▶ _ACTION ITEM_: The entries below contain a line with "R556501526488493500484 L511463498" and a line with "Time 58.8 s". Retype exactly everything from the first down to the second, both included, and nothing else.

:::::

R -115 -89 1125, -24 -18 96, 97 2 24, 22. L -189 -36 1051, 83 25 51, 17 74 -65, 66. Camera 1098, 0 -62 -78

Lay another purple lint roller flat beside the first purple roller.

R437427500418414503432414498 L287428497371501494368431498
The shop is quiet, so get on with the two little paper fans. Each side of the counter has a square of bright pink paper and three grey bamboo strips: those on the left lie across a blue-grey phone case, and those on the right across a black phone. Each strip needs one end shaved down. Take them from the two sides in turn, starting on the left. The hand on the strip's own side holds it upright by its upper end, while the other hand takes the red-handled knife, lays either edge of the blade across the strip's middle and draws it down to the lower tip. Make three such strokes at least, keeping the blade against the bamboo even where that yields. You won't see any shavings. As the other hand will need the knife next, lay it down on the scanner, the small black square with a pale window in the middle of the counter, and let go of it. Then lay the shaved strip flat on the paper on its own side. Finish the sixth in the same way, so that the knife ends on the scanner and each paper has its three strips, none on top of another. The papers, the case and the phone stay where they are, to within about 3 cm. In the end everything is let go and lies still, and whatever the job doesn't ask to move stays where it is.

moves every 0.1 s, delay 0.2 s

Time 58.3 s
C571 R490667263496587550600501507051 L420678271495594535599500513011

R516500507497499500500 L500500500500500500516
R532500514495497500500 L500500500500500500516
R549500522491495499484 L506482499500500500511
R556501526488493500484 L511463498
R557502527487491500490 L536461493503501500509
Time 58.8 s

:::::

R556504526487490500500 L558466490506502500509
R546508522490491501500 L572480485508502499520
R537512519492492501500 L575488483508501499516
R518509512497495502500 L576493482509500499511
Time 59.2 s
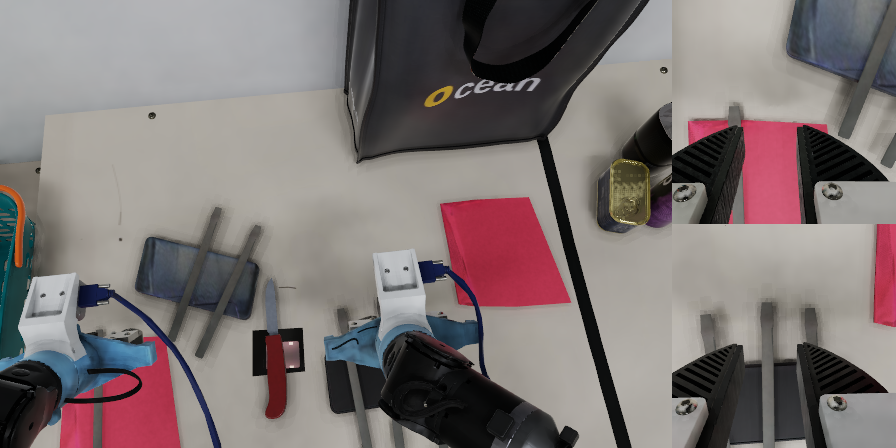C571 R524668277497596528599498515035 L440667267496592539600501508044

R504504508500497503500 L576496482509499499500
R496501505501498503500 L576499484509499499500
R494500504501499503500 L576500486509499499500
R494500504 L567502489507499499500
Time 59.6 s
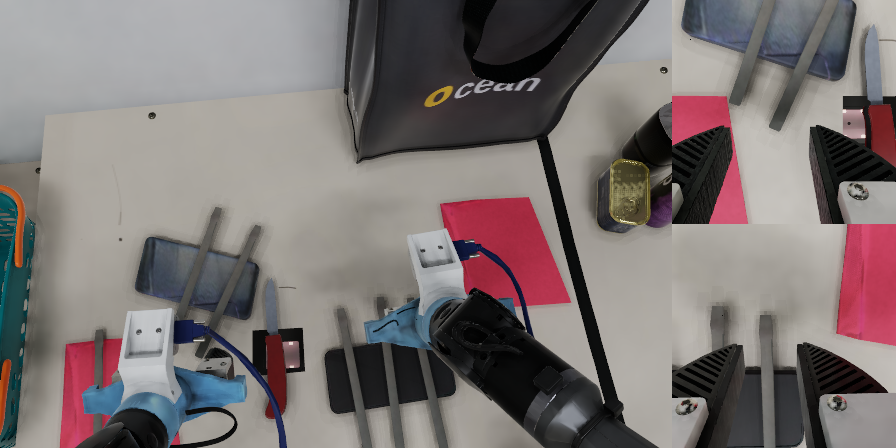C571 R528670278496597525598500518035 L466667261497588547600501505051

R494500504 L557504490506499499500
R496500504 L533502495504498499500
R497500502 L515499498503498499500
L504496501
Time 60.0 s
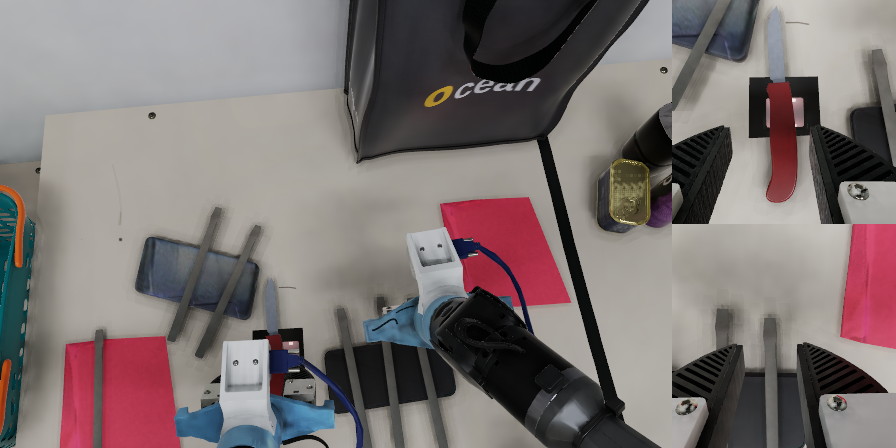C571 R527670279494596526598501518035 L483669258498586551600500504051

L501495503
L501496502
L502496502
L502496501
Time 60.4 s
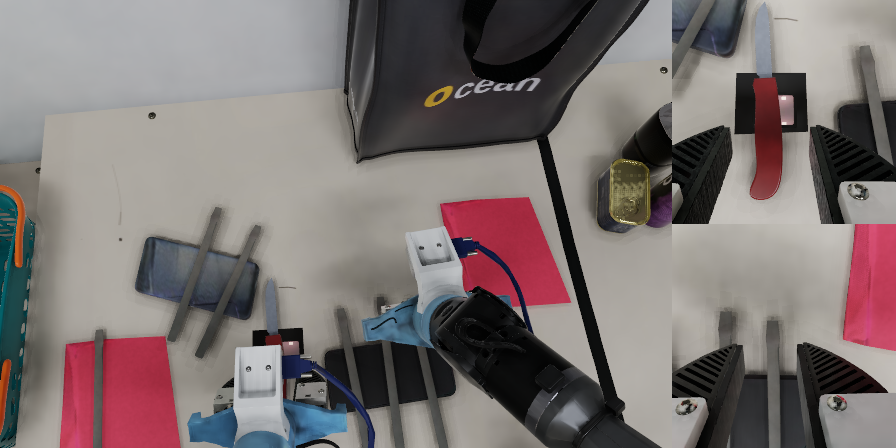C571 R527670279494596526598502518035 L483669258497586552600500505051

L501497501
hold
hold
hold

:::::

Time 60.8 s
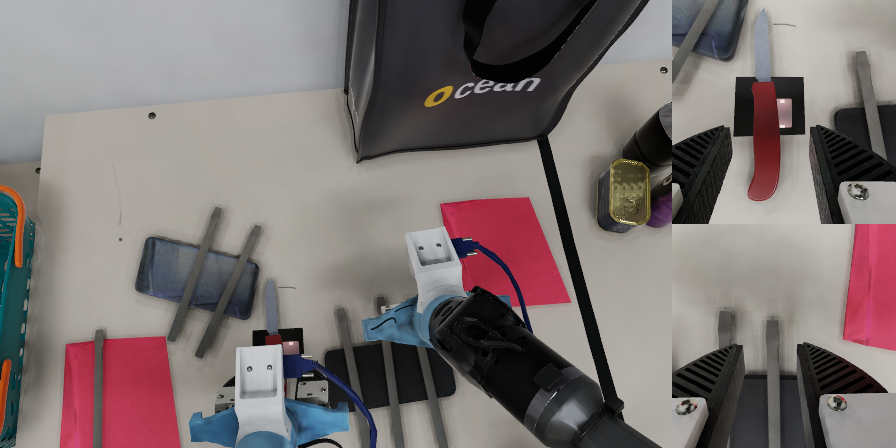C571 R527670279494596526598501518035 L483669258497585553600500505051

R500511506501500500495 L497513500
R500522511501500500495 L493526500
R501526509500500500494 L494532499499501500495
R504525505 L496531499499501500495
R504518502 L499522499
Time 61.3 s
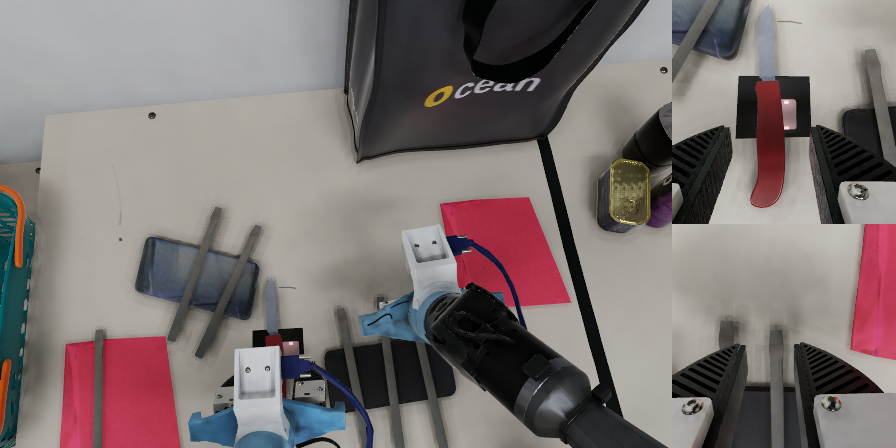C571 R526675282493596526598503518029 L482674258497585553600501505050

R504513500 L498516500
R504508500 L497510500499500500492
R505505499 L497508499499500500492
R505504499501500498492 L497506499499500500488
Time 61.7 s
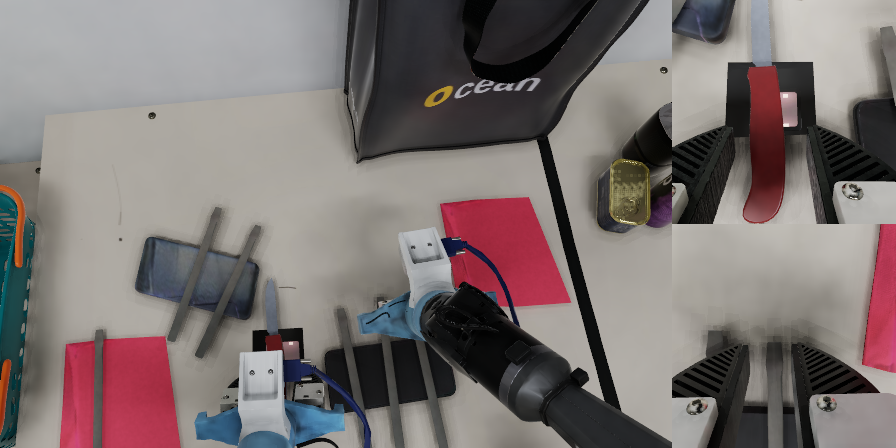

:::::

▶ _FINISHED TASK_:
R556501526488493500484 L511463498
R557502527487491500490 L536461493503501500509
Time 58.8 s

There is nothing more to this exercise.